A bottleneck in supplies and a need to give second jabs to millions of people who got their first in January have meant the roll-out has lost momentum.
Figures from the NHS show that 117,835 people got their first vaccine dose on Wednesday, which was up from just 59,905 on Monday but significantly lower than the one-day record of 614,930 on March 19.
The focus has switched now to second doses, with four times as many of those being administered each day – an average of 346,000.
Health Secretary Matt Hancock and NHS bosses warned at the end of March that April would be a month dedicated to second doses and preserving supplies.
Although the introduction of a third vaccine, made by Moderna, has allowed some newcomers to get their first jab – the programme opened up to 45 to 49-year-olds this week – Pfizer and AstraZeneca supplies for newcomers are running low.
Medical chiefs said in a warning on March 17 that, for four weeks or more, ‘volumes for first doses will be significantly constrained’.
Health chiefs have known for months that April would be the month second jab demand started to kick in.
Everyone must get the second dose of their Covid vaccine about 12 weeks after the first, according to UK Government policy.
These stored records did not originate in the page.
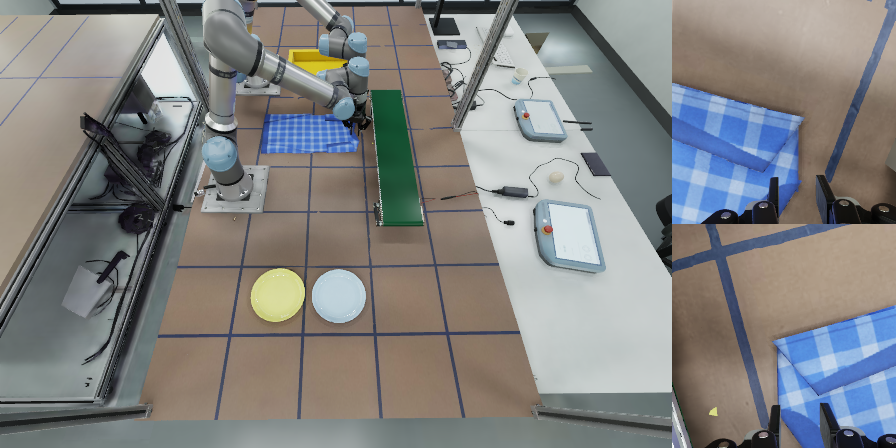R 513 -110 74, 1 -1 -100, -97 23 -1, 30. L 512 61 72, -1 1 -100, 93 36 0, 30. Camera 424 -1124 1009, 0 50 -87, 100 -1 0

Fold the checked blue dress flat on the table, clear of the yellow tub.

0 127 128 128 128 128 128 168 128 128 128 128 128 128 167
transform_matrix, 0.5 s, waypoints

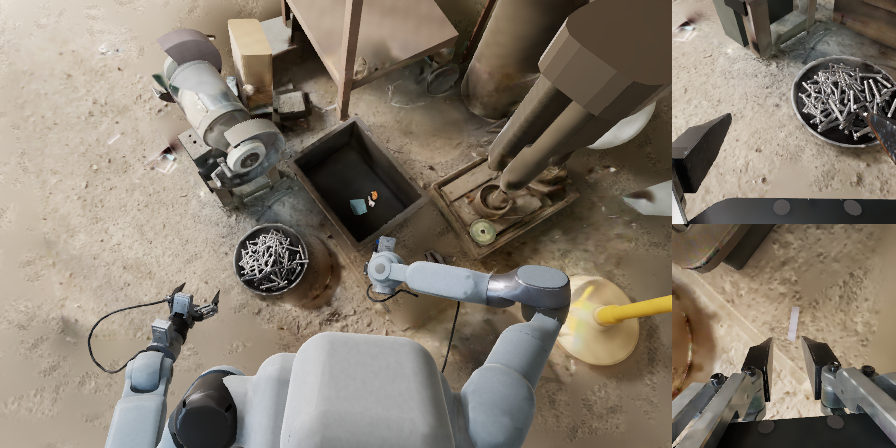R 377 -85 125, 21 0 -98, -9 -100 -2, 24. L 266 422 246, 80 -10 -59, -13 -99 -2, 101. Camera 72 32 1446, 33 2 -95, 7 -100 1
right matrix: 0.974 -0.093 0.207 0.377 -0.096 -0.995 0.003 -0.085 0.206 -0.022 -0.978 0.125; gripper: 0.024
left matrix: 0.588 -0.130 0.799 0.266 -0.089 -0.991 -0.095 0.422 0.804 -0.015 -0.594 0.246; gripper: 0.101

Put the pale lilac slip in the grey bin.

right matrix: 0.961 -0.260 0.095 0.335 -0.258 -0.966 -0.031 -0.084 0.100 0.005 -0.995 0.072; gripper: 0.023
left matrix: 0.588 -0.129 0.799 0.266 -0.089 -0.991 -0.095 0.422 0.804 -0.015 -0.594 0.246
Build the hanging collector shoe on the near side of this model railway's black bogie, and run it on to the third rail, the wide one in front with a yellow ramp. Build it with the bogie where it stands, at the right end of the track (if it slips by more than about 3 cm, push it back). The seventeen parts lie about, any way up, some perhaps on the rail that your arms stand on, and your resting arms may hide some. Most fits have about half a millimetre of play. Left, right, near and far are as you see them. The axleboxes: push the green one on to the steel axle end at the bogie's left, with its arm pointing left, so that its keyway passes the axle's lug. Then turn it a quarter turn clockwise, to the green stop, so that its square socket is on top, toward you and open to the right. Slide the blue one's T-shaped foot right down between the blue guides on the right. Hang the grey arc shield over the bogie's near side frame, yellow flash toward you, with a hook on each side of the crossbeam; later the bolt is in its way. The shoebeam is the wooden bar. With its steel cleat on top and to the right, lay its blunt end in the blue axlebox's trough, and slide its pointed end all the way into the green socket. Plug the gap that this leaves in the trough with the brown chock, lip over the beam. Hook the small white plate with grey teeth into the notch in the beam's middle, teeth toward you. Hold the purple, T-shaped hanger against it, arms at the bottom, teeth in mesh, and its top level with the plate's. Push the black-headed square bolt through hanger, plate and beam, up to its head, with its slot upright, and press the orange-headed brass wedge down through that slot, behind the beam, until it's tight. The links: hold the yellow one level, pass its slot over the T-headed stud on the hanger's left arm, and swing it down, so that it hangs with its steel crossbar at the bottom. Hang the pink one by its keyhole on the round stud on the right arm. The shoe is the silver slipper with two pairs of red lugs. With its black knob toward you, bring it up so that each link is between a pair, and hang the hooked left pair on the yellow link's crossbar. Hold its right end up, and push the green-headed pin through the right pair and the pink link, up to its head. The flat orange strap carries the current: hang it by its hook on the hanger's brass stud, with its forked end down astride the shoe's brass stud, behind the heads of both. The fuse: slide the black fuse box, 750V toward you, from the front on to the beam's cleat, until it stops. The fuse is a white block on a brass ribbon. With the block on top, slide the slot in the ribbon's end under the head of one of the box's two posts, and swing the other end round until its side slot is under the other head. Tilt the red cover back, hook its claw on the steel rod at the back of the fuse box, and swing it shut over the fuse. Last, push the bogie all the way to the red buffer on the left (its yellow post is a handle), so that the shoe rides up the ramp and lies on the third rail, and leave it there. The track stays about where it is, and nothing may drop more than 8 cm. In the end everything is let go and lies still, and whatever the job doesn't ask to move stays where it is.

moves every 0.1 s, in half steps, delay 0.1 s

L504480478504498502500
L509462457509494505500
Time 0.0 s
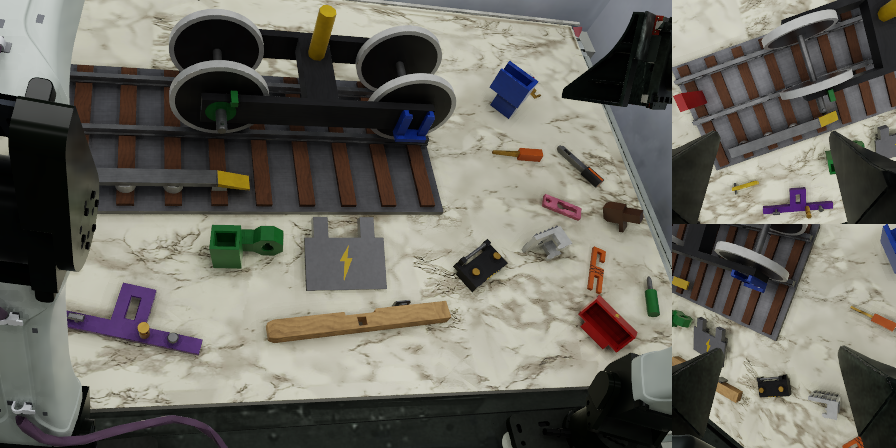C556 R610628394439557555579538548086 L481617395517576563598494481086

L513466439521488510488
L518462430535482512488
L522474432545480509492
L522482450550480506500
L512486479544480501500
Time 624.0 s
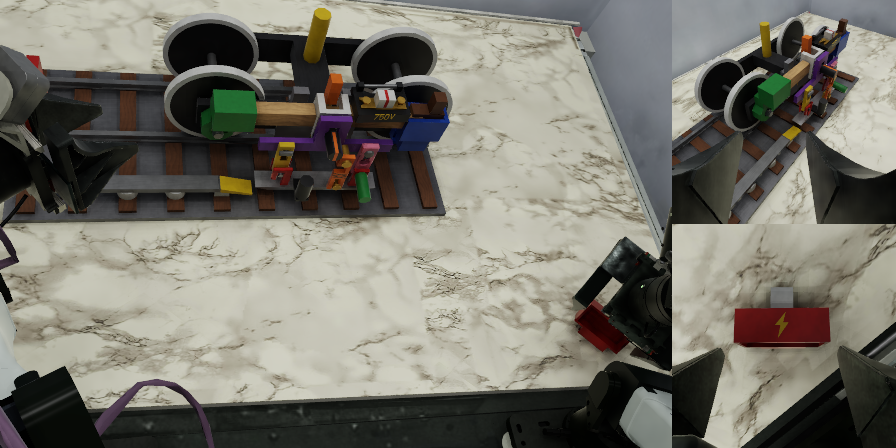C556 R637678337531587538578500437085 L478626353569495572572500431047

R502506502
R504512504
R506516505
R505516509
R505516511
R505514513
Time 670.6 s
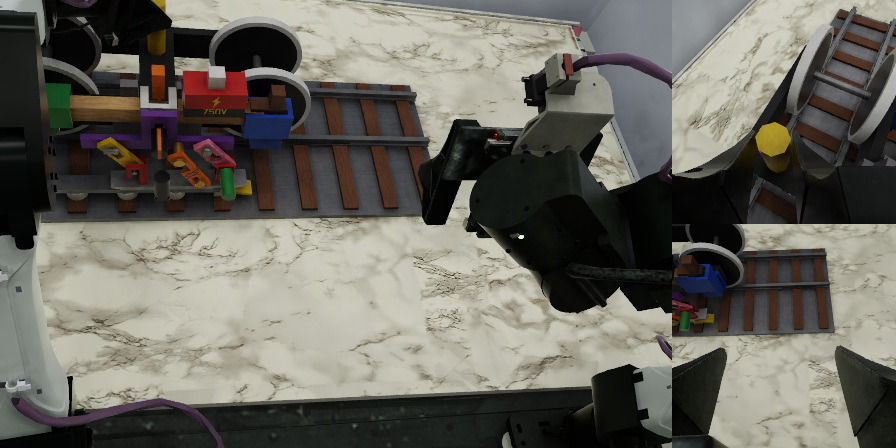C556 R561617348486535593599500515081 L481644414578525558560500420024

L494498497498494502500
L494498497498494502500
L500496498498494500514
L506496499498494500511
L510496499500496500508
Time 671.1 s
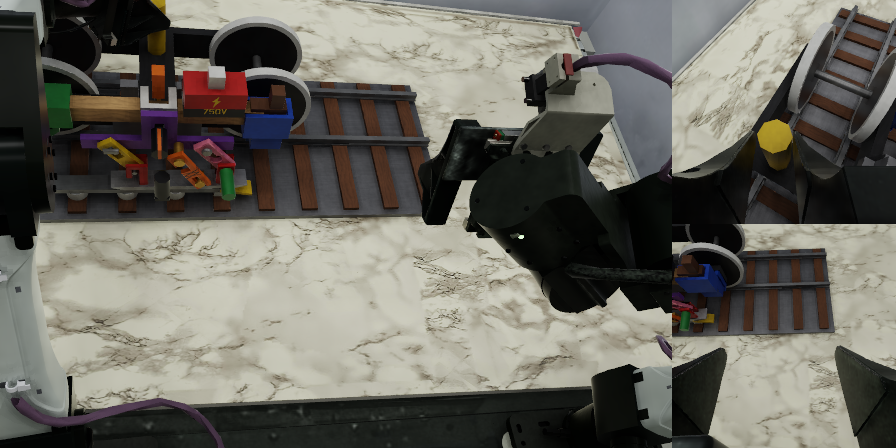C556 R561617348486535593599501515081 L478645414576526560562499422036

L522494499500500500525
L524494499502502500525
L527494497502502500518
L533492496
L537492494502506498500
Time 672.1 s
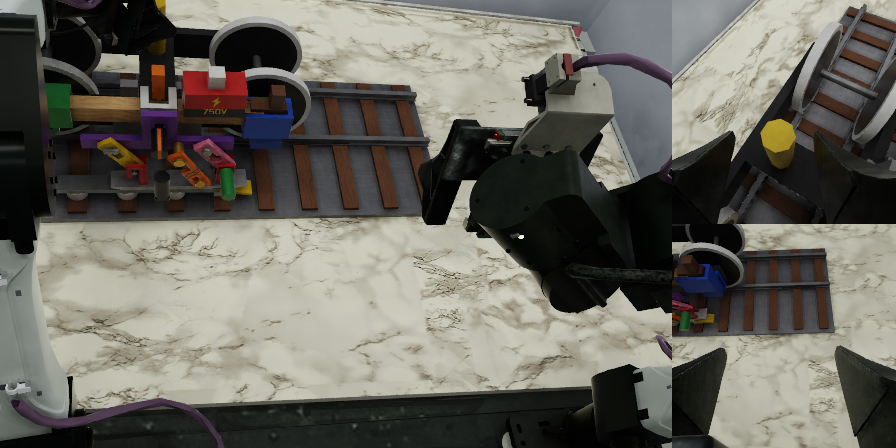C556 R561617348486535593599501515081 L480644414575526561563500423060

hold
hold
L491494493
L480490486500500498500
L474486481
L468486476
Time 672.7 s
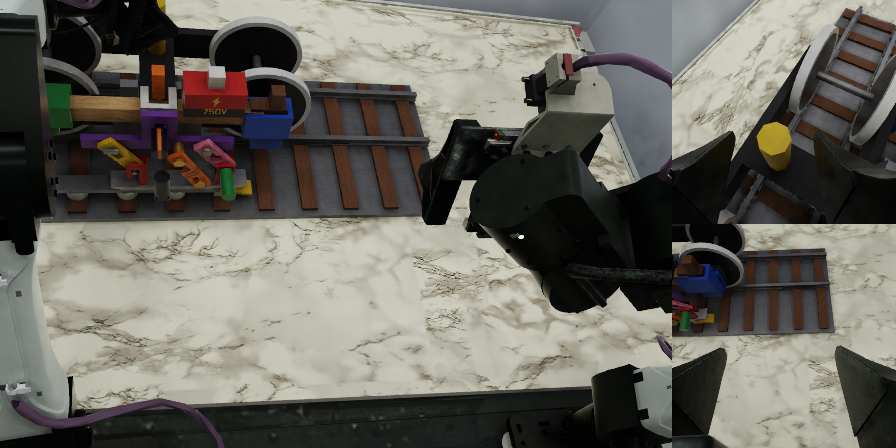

A total of 9.2million people were vaccinated with at least one dose by the end of January, meaning that the same amount must have had both jabs by the end of April.
So far, 8.5million people have had both doses.
Because of the need to get through these people, all supplies of Pfizer’s vaccine and most of those from AstraZeneca have been preserved for follow-up jabs for these people.
This was planned for, as was a dip in supply after the initial massive deliveries from manufacturers that also have commitments to other countries.
But the UK had hoped it would be able to steam ahead with its plans to vaccine younger people using a batch of five million extra doses of the Oxford jab due to arrive from India, as well as the first lots of Moderna jabs.
That India delivery was held up, however, putting the roll-out on the back foot.
When that was announced last month NHS clinics were sent a letter that said the number of people getting first vaccine doses would be much lower in April.
Matt Hancock said at the time that the roll-out to under-50s might have to be paused to make sure there were enough supplies to get through all the second doses that needed doing.
He said in a Downing Street press conference: ‘We’re on track to offer a first dose to everyone in priority groups one to nine by April 15.
‘While we deliver on that commitment, we also want to ensure that this offer reaches everyone in groups one to nine.
‘At the same time as opening up offers of vaccinations to all those who are 50 or above, we are going to do whatever it takes to reach all those in the most vulnerable groups who haven’t come forward yet before we move onto the next cohort, which is people in their 40s.
‘Before we forge ahead I want us to be confident that we’ve done everything we can to protect those most in need of protection and we will do all we can and do everything necessary to deliver the supplies that are contractually committed to protecting people in this country.’
The Government said it successfully hit the target of offering vaccines to everyone over the age of 50, with a long-term health condition, or who was a health or social care worker, by April 15.
This week it expanded the offer of first vaccine doses to people aged between 45 and 49.
Mr Hancock said the roll-out would expand to everyone in their forties ‘in line with supplies’.